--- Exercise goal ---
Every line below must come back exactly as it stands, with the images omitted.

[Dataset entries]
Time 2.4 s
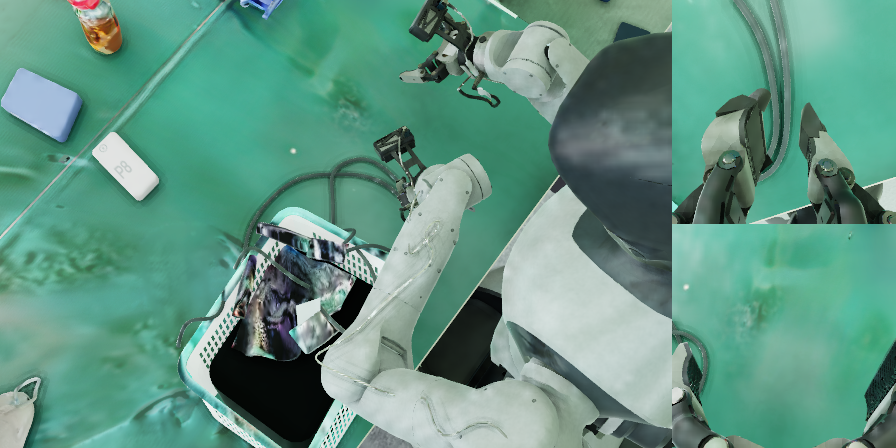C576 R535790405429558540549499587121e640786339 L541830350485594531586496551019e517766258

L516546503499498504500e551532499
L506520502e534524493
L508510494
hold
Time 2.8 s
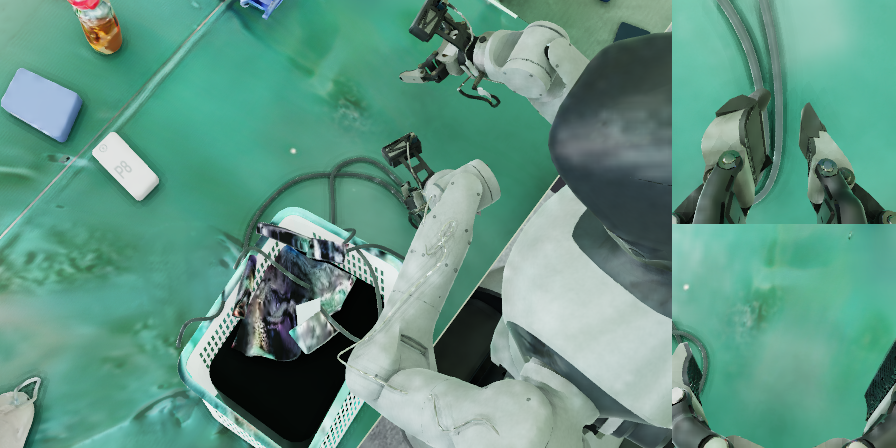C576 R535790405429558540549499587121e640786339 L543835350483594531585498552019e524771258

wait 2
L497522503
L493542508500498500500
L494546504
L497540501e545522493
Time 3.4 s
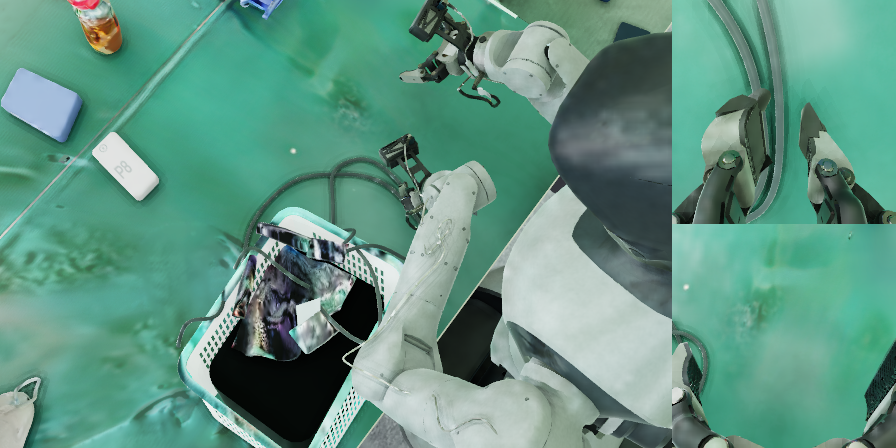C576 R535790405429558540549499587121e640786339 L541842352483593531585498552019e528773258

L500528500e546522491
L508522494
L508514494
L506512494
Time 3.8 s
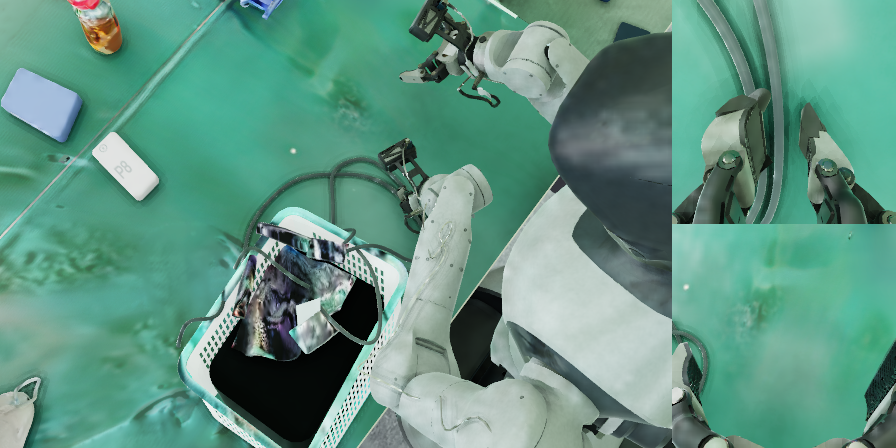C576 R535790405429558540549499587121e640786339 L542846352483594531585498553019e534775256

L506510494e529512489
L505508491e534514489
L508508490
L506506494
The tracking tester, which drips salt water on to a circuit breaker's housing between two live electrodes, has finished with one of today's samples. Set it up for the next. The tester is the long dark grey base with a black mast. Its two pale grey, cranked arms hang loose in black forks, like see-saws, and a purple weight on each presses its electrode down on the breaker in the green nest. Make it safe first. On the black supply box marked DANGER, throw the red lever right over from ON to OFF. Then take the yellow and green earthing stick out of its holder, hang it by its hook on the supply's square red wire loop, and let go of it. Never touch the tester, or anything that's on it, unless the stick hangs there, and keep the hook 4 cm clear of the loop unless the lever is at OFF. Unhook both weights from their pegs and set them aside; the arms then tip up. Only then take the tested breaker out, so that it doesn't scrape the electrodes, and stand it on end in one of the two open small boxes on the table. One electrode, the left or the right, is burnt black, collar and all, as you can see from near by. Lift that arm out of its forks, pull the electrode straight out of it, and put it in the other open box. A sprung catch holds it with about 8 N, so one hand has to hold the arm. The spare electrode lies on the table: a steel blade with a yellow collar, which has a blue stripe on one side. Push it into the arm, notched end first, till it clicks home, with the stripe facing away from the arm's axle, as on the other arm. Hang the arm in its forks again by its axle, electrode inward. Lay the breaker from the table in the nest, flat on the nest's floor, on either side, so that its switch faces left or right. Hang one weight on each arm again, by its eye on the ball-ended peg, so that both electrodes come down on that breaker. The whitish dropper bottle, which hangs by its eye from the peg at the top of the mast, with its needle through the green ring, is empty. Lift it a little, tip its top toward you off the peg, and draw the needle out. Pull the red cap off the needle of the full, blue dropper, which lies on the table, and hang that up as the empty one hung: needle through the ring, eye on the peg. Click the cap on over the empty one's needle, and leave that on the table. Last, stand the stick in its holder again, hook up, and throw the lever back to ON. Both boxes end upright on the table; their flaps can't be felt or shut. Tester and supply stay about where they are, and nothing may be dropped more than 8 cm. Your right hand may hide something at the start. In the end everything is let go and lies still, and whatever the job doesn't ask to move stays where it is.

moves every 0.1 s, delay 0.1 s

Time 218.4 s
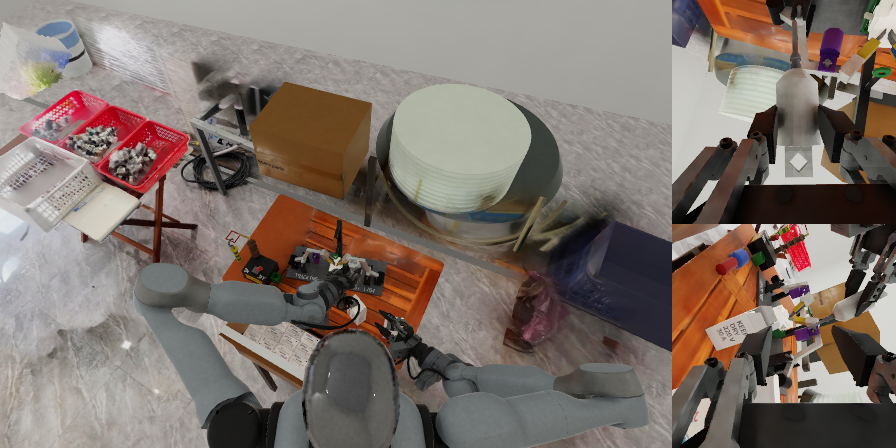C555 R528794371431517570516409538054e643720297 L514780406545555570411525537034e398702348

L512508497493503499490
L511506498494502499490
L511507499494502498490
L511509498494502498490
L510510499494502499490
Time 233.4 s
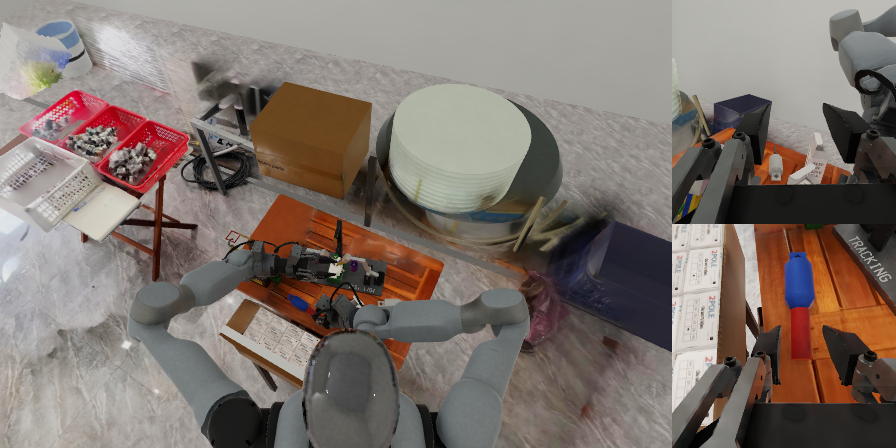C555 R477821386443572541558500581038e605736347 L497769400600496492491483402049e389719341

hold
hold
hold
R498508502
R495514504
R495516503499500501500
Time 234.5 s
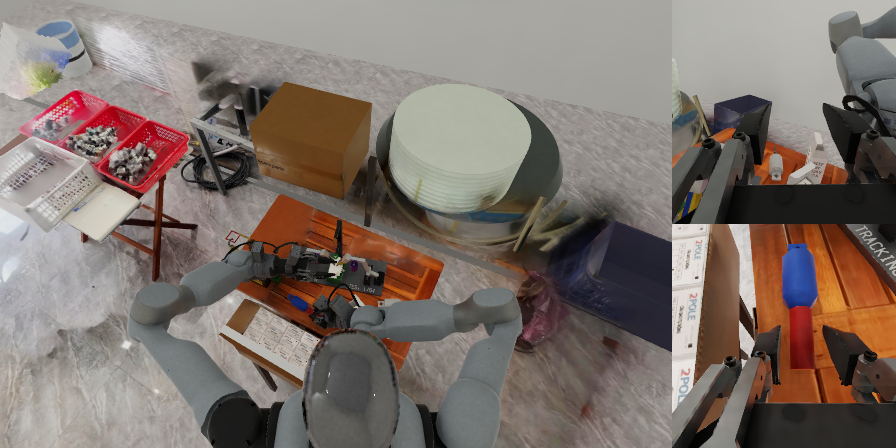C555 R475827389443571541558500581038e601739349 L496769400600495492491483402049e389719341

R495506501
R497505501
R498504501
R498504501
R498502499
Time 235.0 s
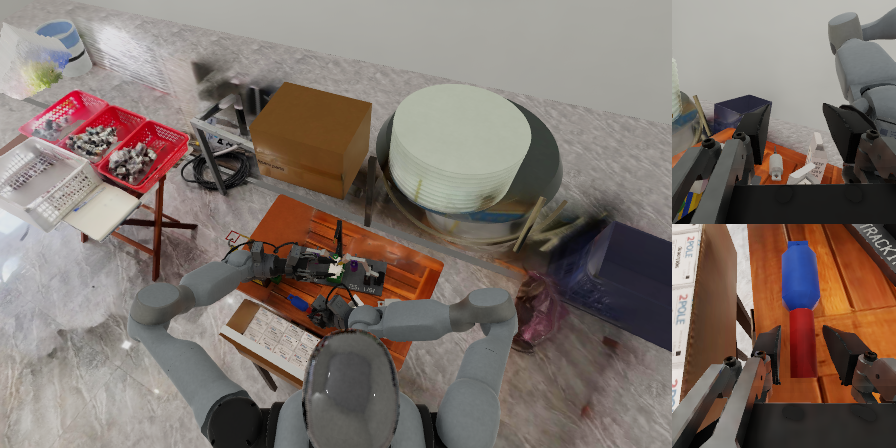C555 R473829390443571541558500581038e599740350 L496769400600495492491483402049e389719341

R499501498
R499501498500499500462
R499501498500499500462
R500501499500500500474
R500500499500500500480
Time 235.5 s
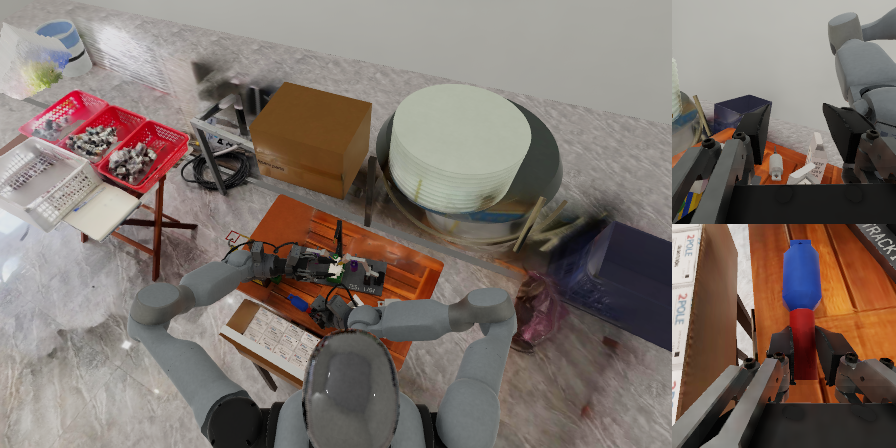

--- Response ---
Time 2.4 s
C576 R535790405429558540549499587121e640786339 L541830350485594531586496551019e517766258

L516546503499498504500e551532499
L506520502e534524493
L508510494
hold
Time 2.8 s
C576 R535790405429558540549499587121e640786339 L543835350483594531585498552019e524771258

wait 2
L497522503
L493542508500498500500
L494546504
L497540501e545522493
Time 3.4 s
C576 R535790405429558540549499587121e640786339 L541842352483593531585498552019e528773258

L500528500e546522491
L508522494
L508514494
L506512494
Time 3.8 s
C576 R535790405429558540549499587121e640786339 L542846352483594531585498553019e534775256

L506510494e529512489
L505508491e534514489
L508508490
L506506494
The tracking tester, which drips salt water on to a circuit breaker's housing between two live electrodes, has finished with one of today's samples. Set it up for the next. The tester is the long dark grey base with a black mast. Its two pale grey, cranked arms hang loose in black forks, like see-saws, and a purple weight on each presses its electrode down on the breaker in the green nest. Make it safe first. On the black supply box marked DANGER, throw the red lever right over from ON to OFF. Then take the yellow and green earthing stick out of its holder, hang it by its hook on the supply's square red wire loop, and let go of it. Never touch the tester, or anything that's on it, unless the stick hangs there, and keep the hook 4 cm clear of the loop unless the lever is at OFF. Unhook both weights from their pegs and set them aside; the arms then tip up. Only then take the tested breaker out, so that it doesn't scrape the electrodes, and stand it on end in one of the two open small boxes on the table. One electrode, the left or the right, is burnt black, collar and all, as you can see from near by. Lift that arm out of its forks, pull the electrode straight out of it, and put it in the other open box. A sprung catch holds it with about 8 N, so one hand has to hold the arm. The spare electrode lies on the table: a steel blade with a yellow collar, which has a blue stripe on one side. Push it into the arm, notched end first, till it clicks home, with the stripe facing away from the arm's axle, as on the other arm. Hang the arm in its forks again by its axle, electrode inward. Lay the breaker from the table in the nest, flat on the nest's floor, on either side, so that its switch faces left or right. Hang one weight on each arm again, by its eye on the ball-ended peg, so that both electrodes come down on that breaker. The whitish dropper bottle, which hangs by its eye from the peg at the top of the mast, with its needle through the green ring, is empty. Lift it a little, tip its top toward you off the peg, and draw the needle out. Pull the red cap off the needle of the full, blue dropper, which lies on the table, and hang that up as the empty one hung: needle through the ring, eye on the peg. Click the cap on over the empty one's needle, and leave that on the table. Last, stand the stick in its holder again, hook up, and throw the lever back to ON. Both boxes end upright on the table; their flaps can't be felt or shut. Tester and supply stay about where they are, and nothing may be dropped more than 8 cm. Your right hand may hide something at the start. In the end everything is let go and lies still, and whatever the job doesn't ask to move stays where it is.

moves every 0.1 s, delay 0.1 s

Time 218.4 s
C555 R528794371431517570516409538054e643720297 L514780406545555570411525537034e398702348

L512508497493503499490
L511506498494502499490
L511507499494502498490
L511509498494502498490
L510510499494502499490
Time 233.4 s
C555 R477821386443572541558500581038e605736347 L497769400600496492491483402049e389719341

hold
hold
hold
R498508502
R495514504
R495516503499500501500
Time 234.5 s
C555 R475827389443571541558500581038e601739349 L496769400600495492491483402049e389719341

R495506501
R497505501
R498504501
R498504501
R498502499
Time 235.0 s
C555 R473829390443571541558500581038e599740350 L496769400600495492491483402049e389719341

R499501498
R499501498500499500462
R499501498500499500462
R500501499500500500474
R500500499500500500480
Time 235.5 s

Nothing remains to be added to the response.